「痛烈だが知的」な豪州パンク208L Containers、SPOD監督MVでバンドの不遜な精神を映像化:アルバムは「成人向けのサーカス」と謎めく

「痛烈だが知的」な豪州パンク208L Containers、SPOD監督MVでバンドの不遜な精神を映像化:アルバムは「成人向けのサーカス」と謎めく

タスマニア州ルツルウィタ出身のバンド 208L Containers が、超クールなレーベル Rough Skies Record から、ニューシングル「Secret Servers」のミュージックビデオを公開しました。この楽曲は、11月14日リリースの待望のニューアルバム『Soft Monstrous Masses!』からの先行トラックです。以前、Pond のサポートで彼らのライブを見た筆者は、そのパフォーマンスを「痛烈だが知的で、ユーモアと自虐的な雰囲気が漂うルツルウィタ・パンク」と称賛しており、「純粋なポップの輝きと、どこかカオティックな魅力」を兼ね備えたバンドだと評しています。

「Secret Servers」は、荒々しいアティチュードに満ちたパンクにファンキーな要素を重ね、皮肉的で叫び声のようなボーカルを特徴としています。そのサウンドは、Idles や Fontaines D.C. のようなバンドのオーストラリア版とも言えるスタイルです。多才なアーティスト SPOD が監督したMVは、曲とバンドの持つ不遜な精神を完璧に捉えており、ファズと混沌を通して見られる熱狂的なパフォーマンスが、曲のリズムに合わせて展開されます。特にレイヤーボーカルのブレイクは、有名な「Bohemian Rhapsody」のビデオへのさりげないオマージュとなっています。

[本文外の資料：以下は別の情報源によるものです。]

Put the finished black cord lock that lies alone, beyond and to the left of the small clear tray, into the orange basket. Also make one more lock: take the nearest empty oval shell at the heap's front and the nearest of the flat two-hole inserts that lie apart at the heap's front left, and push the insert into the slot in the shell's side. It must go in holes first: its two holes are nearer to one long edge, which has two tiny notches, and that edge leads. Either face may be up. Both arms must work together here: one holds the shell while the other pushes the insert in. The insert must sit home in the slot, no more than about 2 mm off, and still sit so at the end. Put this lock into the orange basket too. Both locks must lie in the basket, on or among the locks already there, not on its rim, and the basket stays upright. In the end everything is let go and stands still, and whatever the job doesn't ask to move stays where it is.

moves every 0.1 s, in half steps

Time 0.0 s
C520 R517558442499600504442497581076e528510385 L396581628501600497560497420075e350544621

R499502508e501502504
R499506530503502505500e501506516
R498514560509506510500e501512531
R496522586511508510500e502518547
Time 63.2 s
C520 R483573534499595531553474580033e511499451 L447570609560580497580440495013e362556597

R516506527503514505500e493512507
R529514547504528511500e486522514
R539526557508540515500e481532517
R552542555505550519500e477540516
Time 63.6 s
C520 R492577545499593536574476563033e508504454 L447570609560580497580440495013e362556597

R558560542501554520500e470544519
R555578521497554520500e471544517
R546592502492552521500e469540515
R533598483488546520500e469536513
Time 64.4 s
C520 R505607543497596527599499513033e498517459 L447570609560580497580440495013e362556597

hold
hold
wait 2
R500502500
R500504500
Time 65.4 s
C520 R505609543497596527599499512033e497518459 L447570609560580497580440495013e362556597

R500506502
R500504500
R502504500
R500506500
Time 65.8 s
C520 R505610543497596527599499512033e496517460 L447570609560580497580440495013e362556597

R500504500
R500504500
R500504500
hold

彼らは、ファッションやトレンドを追うことなく、「自分たちを真剣に捉えすぎない」パンク風味のロックオペラを提供しています。壮大なタイトルのアルバム『Soft Monstrous Masses!』について、バンドは「成人向けのサーカス」だと謎めいた説明をしています。このアルバムは、かつてのサーカスの恐怖や異物感を、夜中に家の中を音を立てずに歩き回るような肉感的で、柔らかく、丸いものへと置き換えている、とのことです。レコーディングとミックスは、マルチタレントの Jethro Pickett によって、メルケルディー族の祖先の土地である南ルツルウィタの Glaziers Bay で行われました。